26 Mart 2017 Pazar

Zaman'a Teslim Olmak

Zaman…
Hani şu her şeyin ilacı olan...Doğruymuş. 
Zamanın akışına olduğu gibi bıraktığın zaman kendini, hayat da akıyormuş bir şekilde. Daha huzurlu, daha dingin, daha farkında olarak her şeyin.

Öğrendim bunu en sonunda. Her ne kadar ilk başlarda bir o yana bir bu yana savrulsam da, 36 yaşıma yaklaştığım şu günlerde artık kendimi bütünüyle zamanın egemenliğine bıraktım. Artık inatlaşmıyorum onunla 20’li yaşlarımdaki gibi.  Geç kalmışım, henüz erkenmiş gibi endişeler yok artık. Önüme ne sunarsa o var. Uçsuz bucaksız masmavi bir denizin engin sularına bırakır gibi bırakıyorum kendimi zamanın kendi bildiği gibi ilerleyen akışına. Bilmiyorum yarın beni nereye götürecek. Önemli değil. O biliyor nasıl olsa. Patron o. Alıp götürecek beni olmam gereken yere, yapmam gerekenleri yapmam için. Üç gün sonra beş gün önce olmasının bir ehemmiyeti yok. Doğru zaman diye bir şey var bunu da öğrendim. Sen istediğin kadar diren zamana karşı, o doğru zaman denen şey kapına dayanmadan ilerlemiyor yelkovan. Çırpındığınla, yıprandığınla, etrafını yıkıp geçtiğinle kalıyorsun direndiğinde.

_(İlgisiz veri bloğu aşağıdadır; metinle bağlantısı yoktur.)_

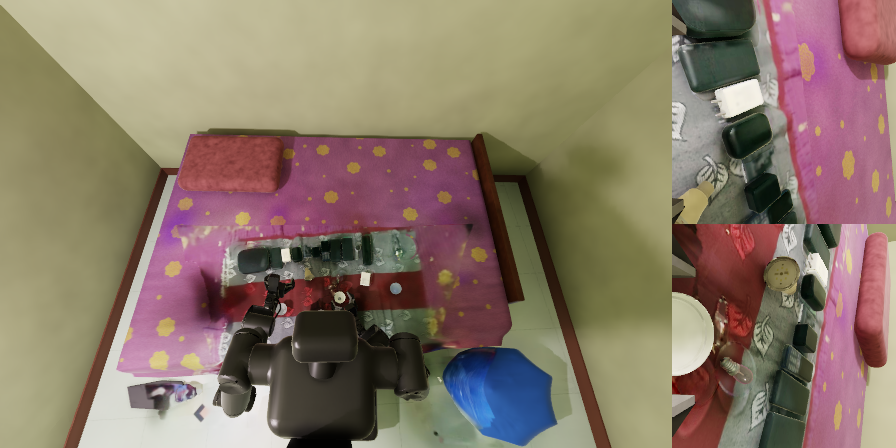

Şuraya yazmadığım iki yıl içerisinde hayatımda olup bitenin haddi hesabı yok. Önce biraz sevinç, tatlı telaşeler, sonra biraz üzüntü, sonra biraz daha büyük acılar derken duygusal yoğunluğu yüksek günler içerisinden geçip, kendimi kollarına bıraktığım zamanın akışında yine sağa salim yürümeye devam ediyorum. Hayat her geçen gün kendimle daha fazla baş başa kalacağım, daha fazla tek başınalığı deneyimleyerek yalnızlığımla barışmamı sağlayacak bir şekilde ilerledi. Kendimi tanıyıp yalnızlığımla barışınca daha iyi anladım tüm gençlik hatalarımın, geçmiş korkularımın sebebini. 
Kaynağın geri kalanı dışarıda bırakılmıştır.